It's not surprising that many of us who stay here are puzzled about those who leave, or that our puzzlement is compounded by the likelihood that, in addition to students who "vote with their feet" by taking time off or withdrawing from Harvard, there are increasing numbers of strong, intelligent young people who "vote" by never applying here to begin with. It kinda makes you wonder about the rest of us.
I graduated Yale College in 1969 and am a doctoral student at the Graduate School of Education. Along the way I took a few years off to be a youthworker (as a Conscientious Objector), hop freights, write for the Phoenix, learn carpentry at an industrial school, work with radical political groups, and generally ponder the state of the country and of my soul. Returning to Harvard in 1974, I thought I noticed a drop in temperature which wasn't "just me." If it would be presumptuous to preach or speak for others, perhaps I can at least share some impressions to see if they resonate at all. They boil down to the claim that we are being fatefully socialized here into a way of knowing and naming the world which renders whole populations invisible and entire regions in ourselves inaccessible, and which saddles us with gloomy characterizations of human nature that keep faith with no one and aren't half so realistic as their proponents insist.
When so many talented, well-intentioned people are chronically lonely and confused--or stridently busy and heartless about it--there have to be reasons. There have to be reasons for the scarcity of teachers who are fearless, comradely, and fun-loving, or for the fact that so many of us move through a day unattuned to friendship, unwilling or unable to take time with one another in unspoken things.
We know that the pace has quickened here, but not through love; desperate students wander into the Bureau of Study Counsel in sufficient numbers for the Director to report to the Dean of the Faculty of Arts and Sciences a "defeat of their yearning for a sense of purpose." The wonderful things we have been told about ourselves don't really satisfy, and I guess James Baldwin, speaking with the wisdom of the oppressed, had us best in hand:
...each of us has a profound need to be seen as he is, to be released from the tyranny of his mirror. All of us know...that mirrors can only lie...It is for this reason that love is so desperately sought and so cunningly avoided. Love takes off the masks that we fear we cannot live without and know we cannot live within. (The Fire Next Time.)
It does sound familiar, and it is precisely in this that, turn and turn again, we find so little help at Harvard. I would count it a cop-out to say that the place wasn't set up for that kind of help; we have to reject the emotional parsimony of a liberal institutional mentality which confuses demands for a sensually just and loving community with cries for a nursemaid. Instead I think we would have to conclude that there are connections between that old bogeyman, the concentration of wealth and corporate power, and the everyday fragmentation of identities, failure of relationships, and encroachment of new and subtle patterns of domination and decadence in our lives--patterns against which the protest movements of the 'sixties cried out, and against which a "counter-culture" of re-affirmation and resistance was attempted.
***
To argue that way, I must open old wounds, for the 1969 strike here turned precisely upon those connections, and the current CRR controversy shows that we badly need our own history. In 1969 a curious amalgam of demands for emotional sustenance and social justice boggled liberal minds with the "outrageous" contention that there is an interdependence between the two:
Strike for the Eight Demands Strike to seize control of your life Strike to return the Paine Hall Scholarships Strike because there's no poetry in your lectures Strike because your roommate was clubbed Strike to abolish ROTC Strike because classes are a bore Strike to smash the corporations Strike because they are trying to squeeze the life out of you.

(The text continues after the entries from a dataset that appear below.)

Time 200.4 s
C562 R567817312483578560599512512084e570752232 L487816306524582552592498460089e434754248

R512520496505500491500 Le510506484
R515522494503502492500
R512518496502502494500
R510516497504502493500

(African Research Group, How Harvard Rules.)
"Moving on in their 'analysis'," said President Pusey of the rebels, "they see our universities as having been taken over by the business and military establishments...[and as] devoted to 'the present and future domination of the people of the world.' Obviously, they live in a world of fantasy." He got the political part of the radicals' critique right, on the whole, though by 1975, with Walt Rostow trapped on celluloid repeating his war apologies before audiences watching "Hearts and Minds" while hundreds waited for helicopters on the roof of our embassy in Saigon, one could be forgiven for wondering whether the "world of fantasy" won't soon be Pusey's own.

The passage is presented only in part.